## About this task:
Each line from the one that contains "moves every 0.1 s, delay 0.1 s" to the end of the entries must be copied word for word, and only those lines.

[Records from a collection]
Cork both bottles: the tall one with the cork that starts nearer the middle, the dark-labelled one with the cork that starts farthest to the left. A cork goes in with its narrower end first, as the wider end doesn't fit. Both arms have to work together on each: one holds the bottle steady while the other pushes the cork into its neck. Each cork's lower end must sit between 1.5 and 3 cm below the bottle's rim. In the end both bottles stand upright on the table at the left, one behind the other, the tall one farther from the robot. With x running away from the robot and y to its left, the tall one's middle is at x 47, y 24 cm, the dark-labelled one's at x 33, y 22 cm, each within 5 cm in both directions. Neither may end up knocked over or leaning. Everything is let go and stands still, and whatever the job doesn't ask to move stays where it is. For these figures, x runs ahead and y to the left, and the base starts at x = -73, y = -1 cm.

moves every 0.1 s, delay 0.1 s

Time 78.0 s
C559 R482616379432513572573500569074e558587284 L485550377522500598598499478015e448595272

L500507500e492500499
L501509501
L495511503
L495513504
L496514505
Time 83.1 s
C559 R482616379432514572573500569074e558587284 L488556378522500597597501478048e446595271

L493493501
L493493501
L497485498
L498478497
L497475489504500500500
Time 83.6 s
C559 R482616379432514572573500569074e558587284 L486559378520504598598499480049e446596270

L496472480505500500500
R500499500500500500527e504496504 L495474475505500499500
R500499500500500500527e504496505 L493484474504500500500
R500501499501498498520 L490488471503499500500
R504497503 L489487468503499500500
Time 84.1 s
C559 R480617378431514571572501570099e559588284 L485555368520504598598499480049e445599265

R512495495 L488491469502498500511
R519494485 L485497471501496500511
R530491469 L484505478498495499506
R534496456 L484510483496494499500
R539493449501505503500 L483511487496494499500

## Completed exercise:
moves every 0.1 s, delay 0.1 s

Time 78.0 s
C559 R482616379432513572573500569074e558587284 L485550377522500598598499478015e448595272

L500507500e492500499
L501509501
L495511503
L495513504
L496514505
Time 83.1 s
C559 R482616379432514572573500569074e558587284 L488556378522500597597501478048e446595271

L493493501
L493493501
L497485498
L498478497
L497475489504500500500
Time 83.6 s
C559 R482616379432514572573500569074e558587284 L486559378520504598598499480049e446596270

L496472480505500500500
R500499500500500500527e504496504 L495474475505500499500
R500499500500500500527e504496505 L493484474504500500500
R500501499501498498520 L490488471503499500500
R504497503 L489487468503499500500
Time 84.1 s
C559 R480617378431514571572501570099e559588284 L485555368520504598598499480049e445599265

R512495495 L488491469502498500511
R519494485 L485497471501496500511
R530491469 L484505478498495499506
R534496456 L484510483496494499500
R539493449501505503500 L483511487496494499500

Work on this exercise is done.